Sennett scrive il suo testo, qui citato da Bauman, nel 1998 (Sennet 1998, 2003, 2006). Oggi vi sono studi sui disturbi generati dalla flessibilità, anche dai tempi e ritmi lavorativi (Gallino 2005, 2007). Nella proposta analitica qui delineata ho tentato di ricondurre il fenomeno all’ambito che gli è proprio, quello sociale, per evitare che una condizione sociale venga percepita solo come individuale.

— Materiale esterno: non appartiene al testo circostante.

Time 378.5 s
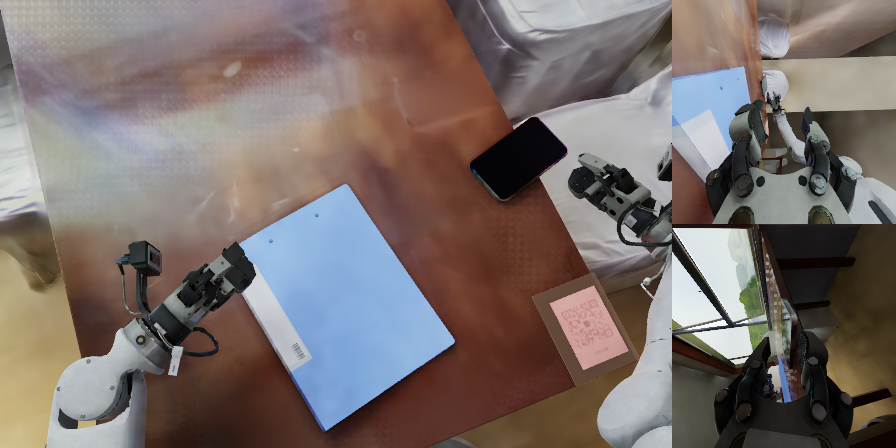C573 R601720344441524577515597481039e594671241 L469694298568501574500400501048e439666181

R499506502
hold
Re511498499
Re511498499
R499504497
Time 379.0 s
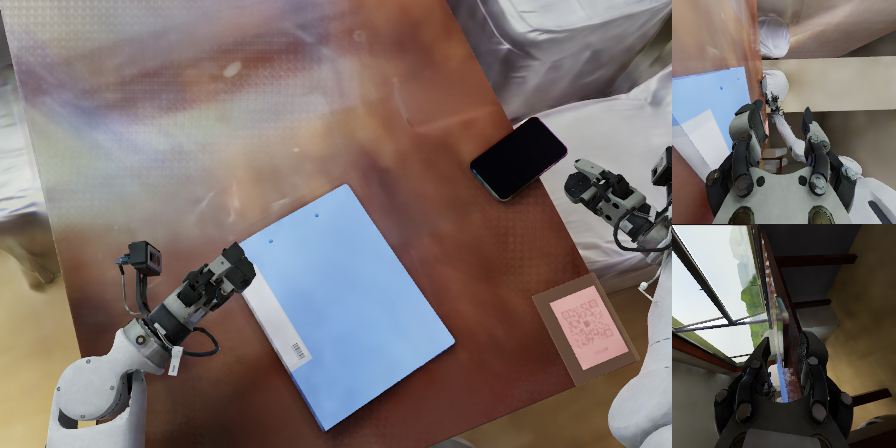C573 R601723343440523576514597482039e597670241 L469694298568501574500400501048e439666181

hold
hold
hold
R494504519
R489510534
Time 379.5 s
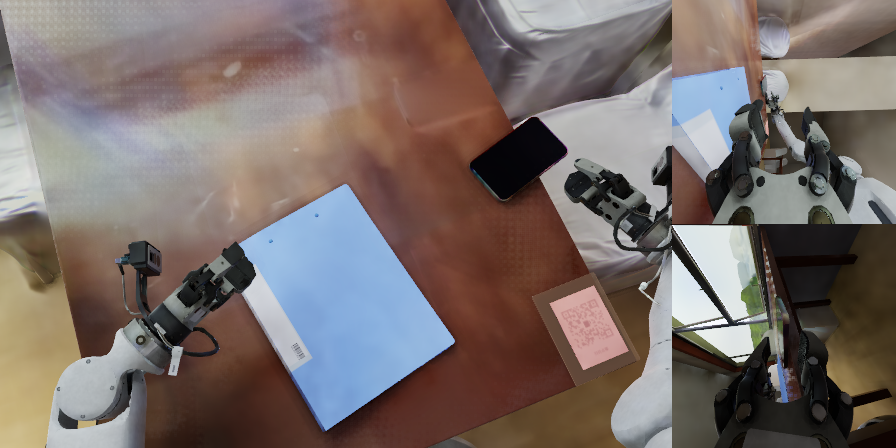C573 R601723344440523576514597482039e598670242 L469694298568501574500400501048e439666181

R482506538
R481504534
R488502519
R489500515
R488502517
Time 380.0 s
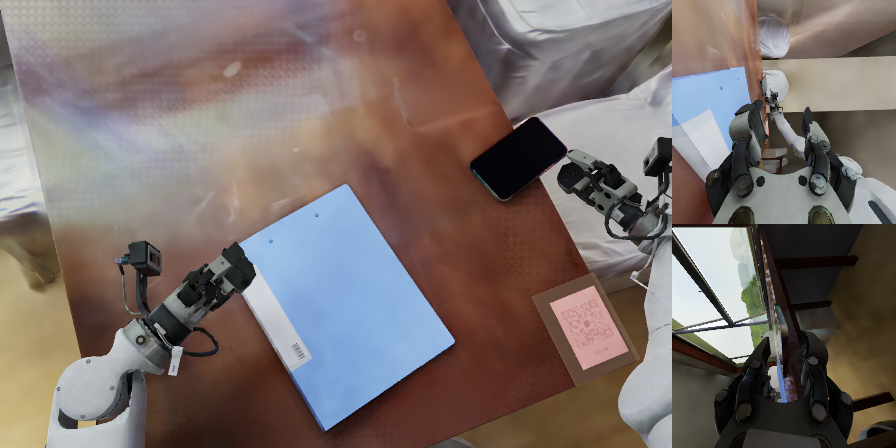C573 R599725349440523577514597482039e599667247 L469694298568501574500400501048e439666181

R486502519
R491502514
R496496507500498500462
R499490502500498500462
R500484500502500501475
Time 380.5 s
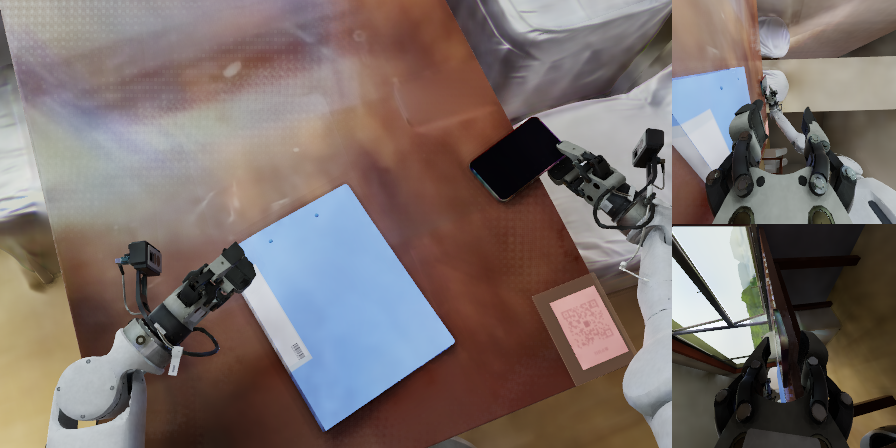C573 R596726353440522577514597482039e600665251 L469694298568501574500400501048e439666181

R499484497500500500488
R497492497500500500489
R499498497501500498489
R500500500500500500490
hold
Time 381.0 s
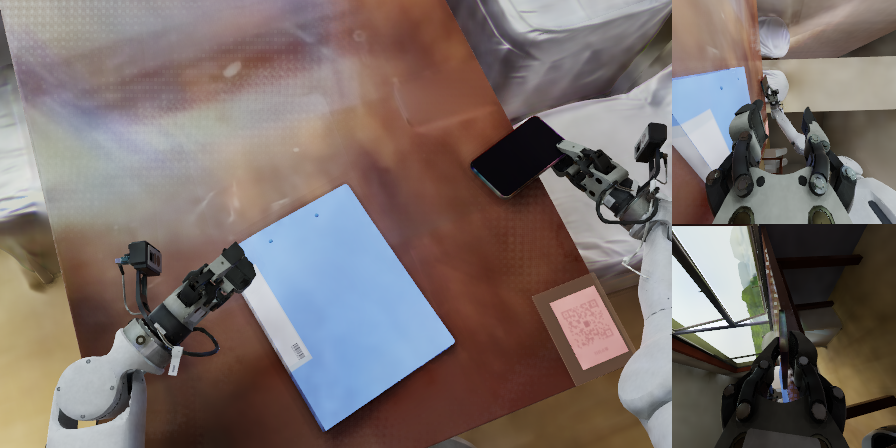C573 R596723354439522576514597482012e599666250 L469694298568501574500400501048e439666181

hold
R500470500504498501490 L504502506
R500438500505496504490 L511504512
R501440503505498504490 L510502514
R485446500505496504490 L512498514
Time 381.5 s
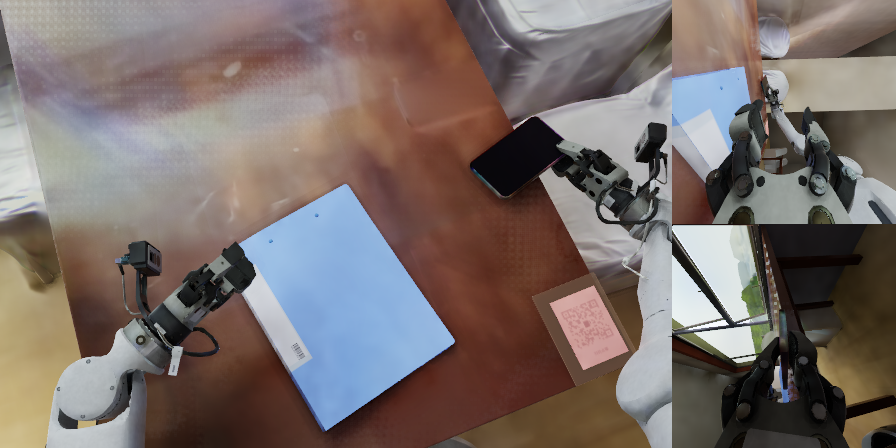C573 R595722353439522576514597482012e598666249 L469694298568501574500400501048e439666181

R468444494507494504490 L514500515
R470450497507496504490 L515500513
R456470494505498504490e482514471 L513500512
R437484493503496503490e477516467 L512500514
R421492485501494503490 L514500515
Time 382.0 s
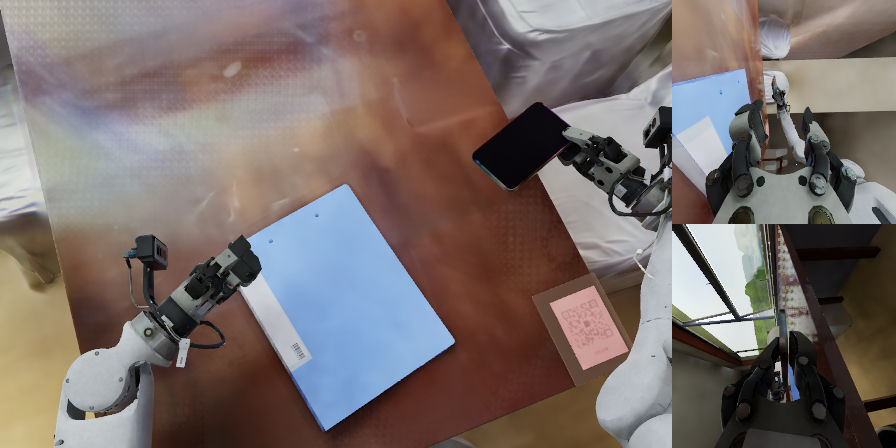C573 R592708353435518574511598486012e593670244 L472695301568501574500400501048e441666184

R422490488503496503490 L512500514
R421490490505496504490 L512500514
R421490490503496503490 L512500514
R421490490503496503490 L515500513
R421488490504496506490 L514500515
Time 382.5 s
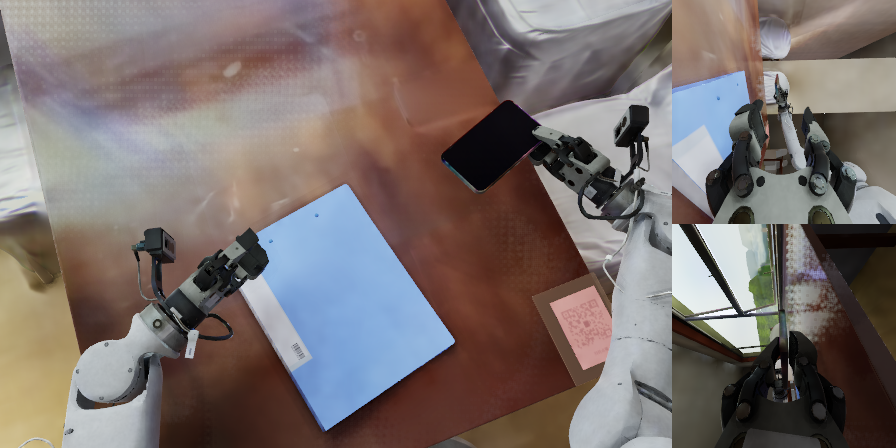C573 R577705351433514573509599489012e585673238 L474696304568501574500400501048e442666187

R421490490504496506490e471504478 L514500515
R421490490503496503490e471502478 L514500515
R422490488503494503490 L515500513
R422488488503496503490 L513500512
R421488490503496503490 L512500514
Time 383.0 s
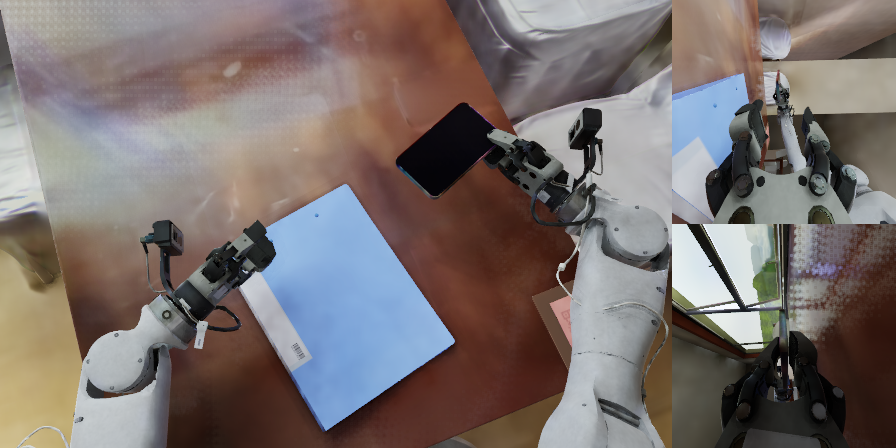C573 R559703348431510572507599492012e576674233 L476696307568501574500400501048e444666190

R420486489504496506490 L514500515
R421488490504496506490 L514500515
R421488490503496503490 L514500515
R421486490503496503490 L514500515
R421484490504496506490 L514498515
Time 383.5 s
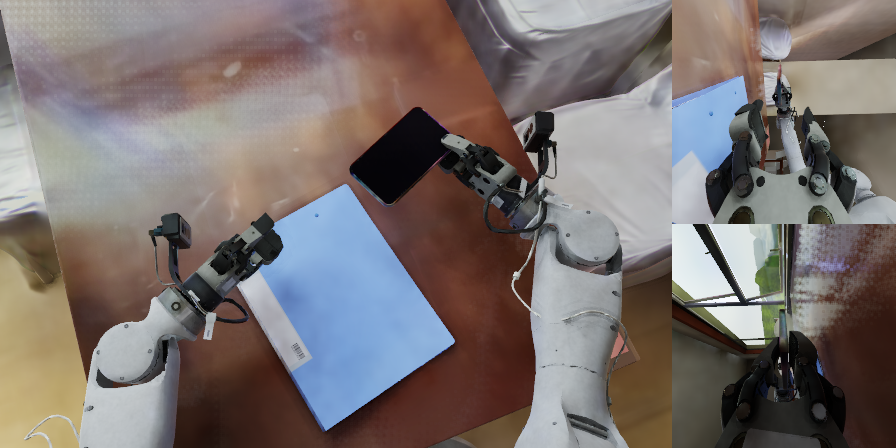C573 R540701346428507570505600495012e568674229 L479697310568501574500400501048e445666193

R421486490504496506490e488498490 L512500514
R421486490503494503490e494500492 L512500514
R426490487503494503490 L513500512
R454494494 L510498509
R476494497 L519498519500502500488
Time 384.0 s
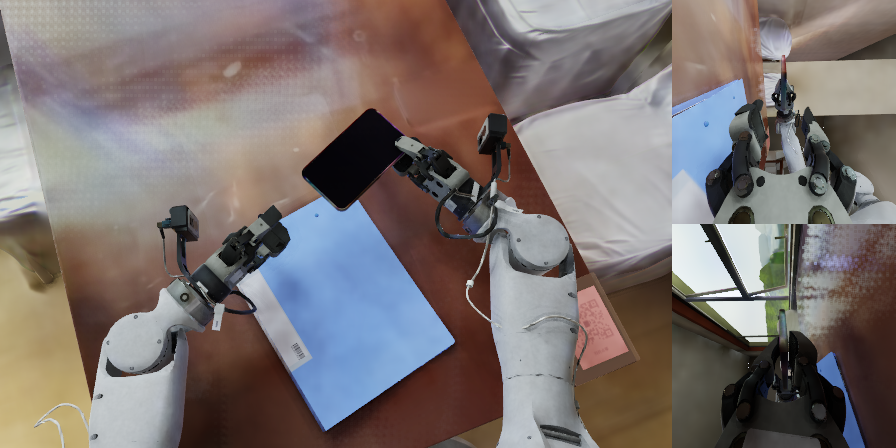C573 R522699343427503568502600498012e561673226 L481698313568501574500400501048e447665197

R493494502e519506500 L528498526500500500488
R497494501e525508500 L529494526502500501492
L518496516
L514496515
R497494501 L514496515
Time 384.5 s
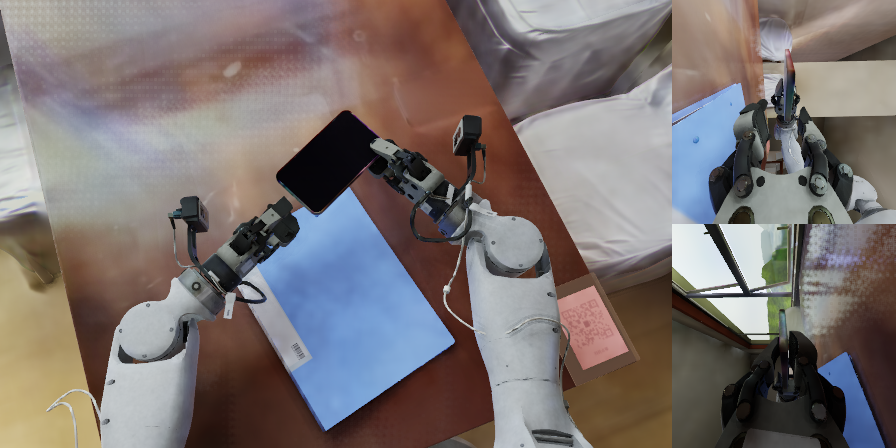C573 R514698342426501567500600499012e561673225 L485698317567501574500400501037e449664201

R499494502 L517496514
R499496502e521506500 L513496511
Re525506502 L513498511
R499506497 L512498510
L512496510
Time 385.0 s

Si tratta di una consapevolezza che rende necessaria la solidarietà, ma anche la responsabilità accademica affinchè condizioni sistemiche non vengano trasformate in condizioni biografiche. La sensazione di solitudine del cittadino globale deriva anche e soprattutto da questo: dal dover affrontare individualmente delle problematiche che sono invece sociali. La diagnosi può essere un primo passo verso la cura, citando per l’ultima volta Bauman:

"Oggi la sociologia è necessaria più di quanto lo sia mai stata in passato. Il compito in cui i sociologi sono esperti, quello di recuperare il legame perduto tra afflizione oggettiva e esperienza soggettiva, è diventato più urgente e indispensabile che mai" (Bauman 2000, ed. it. 2002: 251).

Il tempo è costruito socialmente. Le riflessioni qui proposte a partire dai testi di Marx, Simmel, Giddens e Bauman, mostrano quanto il lavoro e il sistema economico improntato sulla filosofia del denaro siano importanti nella costruzione sociale della categoria del tempo.